During a Mar. 19 council meeting, Tony Goulet appeared to be choking back tears as he claimed that it was “very, very, very traumatizing” and “very, very, very disrespectful to an Indigenous community” for Morton to have handed out the book to her acquaintances.
Council, including Morton’s husband, Mayor Ron Paull, condemned the book, which they admitted they hadn’t read. The Quesnel board of education also denounced the book.
At a subsequent Apr. 2 meeting, the chambers were full of protesters, many of them First Nations, who booed and hollered at Morton when she appeared to give a statement. Local media reported that hundreds of people came out to protest.
The chiefs of the Lhtako and Nazko First Nations stated at the meeting they would no longer do business with the City of Quesnel with Paull at the helm.
Morton said during that meeting that she was “rattled.”
“I really don’t like being in the spotlight. I absolutely hate it. And I look at it now and say, this is terrible,” she told True North.
“I like being in the background – I’ll work and make things happen. But if I have to, I step forward.”
“You can come after me, but leave my family out of it”
Part of the fallout for Morton has been that her son Kevin Christieson’s tax firm, Qtax, lost a major contract doing tax returns for members of the Nazko band, which the firm has done for years.
“When this happened, the day after the (council) meeting, an accounting firm phoned and said they’re taking over the contract. They didn’t even phone Kevin, they didn’t say anything to him, they just decided to go elsewhere.”
Christieson defended his mother early on.
“She is one of the kindest, most giving people I know,” Christieson wrote of Morton in a statement on Qtax’s Facebook page on Mar. 22.
“She loves all people from different backgrounds, and would never do anything to harm anyone. Everybody that actually knows my mother knows this to be true.”
While preparing tax forms, Morton really gets to know her clients.
“That’s why I love my job, is I get a chance to talk to everybody about anything.

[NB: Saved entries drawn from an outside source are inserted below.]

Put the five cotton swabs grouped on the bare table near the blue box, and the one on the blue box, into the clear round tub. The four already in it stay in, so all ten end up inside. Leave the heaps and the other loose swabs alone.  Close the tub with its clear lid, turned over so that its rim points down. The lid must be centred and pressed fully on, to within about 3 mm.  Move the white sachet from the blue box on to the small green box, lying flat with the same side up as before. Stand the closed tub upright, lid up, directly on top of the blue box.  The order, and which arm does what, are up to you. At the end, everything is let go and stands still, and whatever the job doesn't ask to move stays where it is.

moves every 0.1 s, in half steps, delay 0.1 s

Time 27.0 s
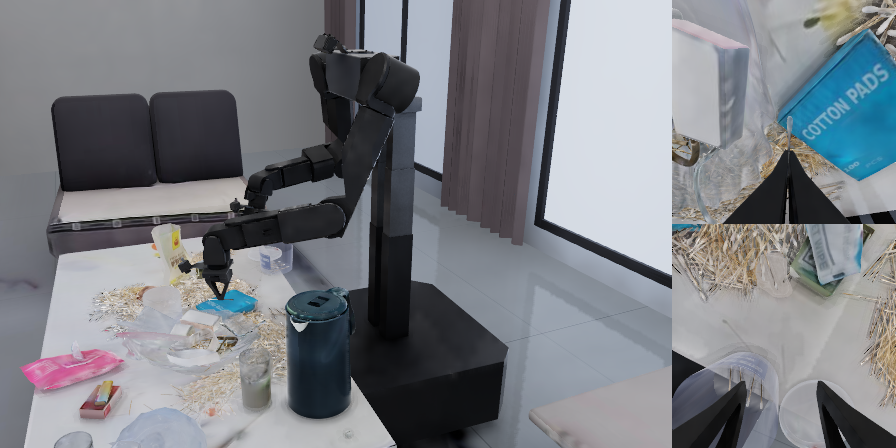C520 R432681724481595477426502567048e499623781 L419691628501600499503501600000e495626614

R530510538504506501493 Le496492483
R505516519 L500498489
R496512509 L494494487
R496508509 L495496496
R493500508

And I give them an opportunity. I had one Native girl, she actually ran for city council one time, and after the meeting, she came up and gave me a big hug and said ‘thank you’ because I was the reason that she had the guts to do it,” she recounted.
“I try really hard to make people feel better when they leave here, not just because I did their taxes and they got money back, but just to give them a boost in life. And I’ve hired many, many Native people to work for me.”
Morton attests that her marriage is stronger than ever, despite Paull publicly disagreeing with her actions.
According to Morton, because of the Quesnel controversy, Paull felt pressured to resign from his board position with the New Pathways to Gold Society, a heritage tourism organization.
“I love Pat dearly and respect her and everyone’s right to freedom of speech, to freedom of association… Even through adversity, Pat and I are best friends,” Paull wrote in a Mar. 25 resignation letter, supplied to True North.
“I have decided to resign from the board so as to not be seen in any way as a distraction from the integrity and continuing good work of the (New Pathways to Gold) society,” Paull wrote.
Morton said her husband is a “peace-loving guy” who lets the Quesnel councillors make up their own minds about city matters.
When Morton herself appeared in the chambers on Apr. 2 to offer her point of view, Coun. Laurey-Anne Roodenburg told Morton she had “no respect” for her husband as mayor.
“Why didn’t she come to me and say something?” Morton added, speaking of Roodenburg, who is the council’s indigenous liaison.
“I mean, she’s supposed to be helping the bond, she’s not supposed to be inflaming it. And I think that’s exactly what she did.”
Morton said Roodenburg and Elliott were cozier with the previous mayor.
“What they’re doing to my husband right now is so devastating,” she said.
“He doesn’t blame me for this. I feel really bad that this is happening. And he can see that. It really wasn’t my doing, giving the book to Connie. This is about the politicians getting involved and making hay out of it.”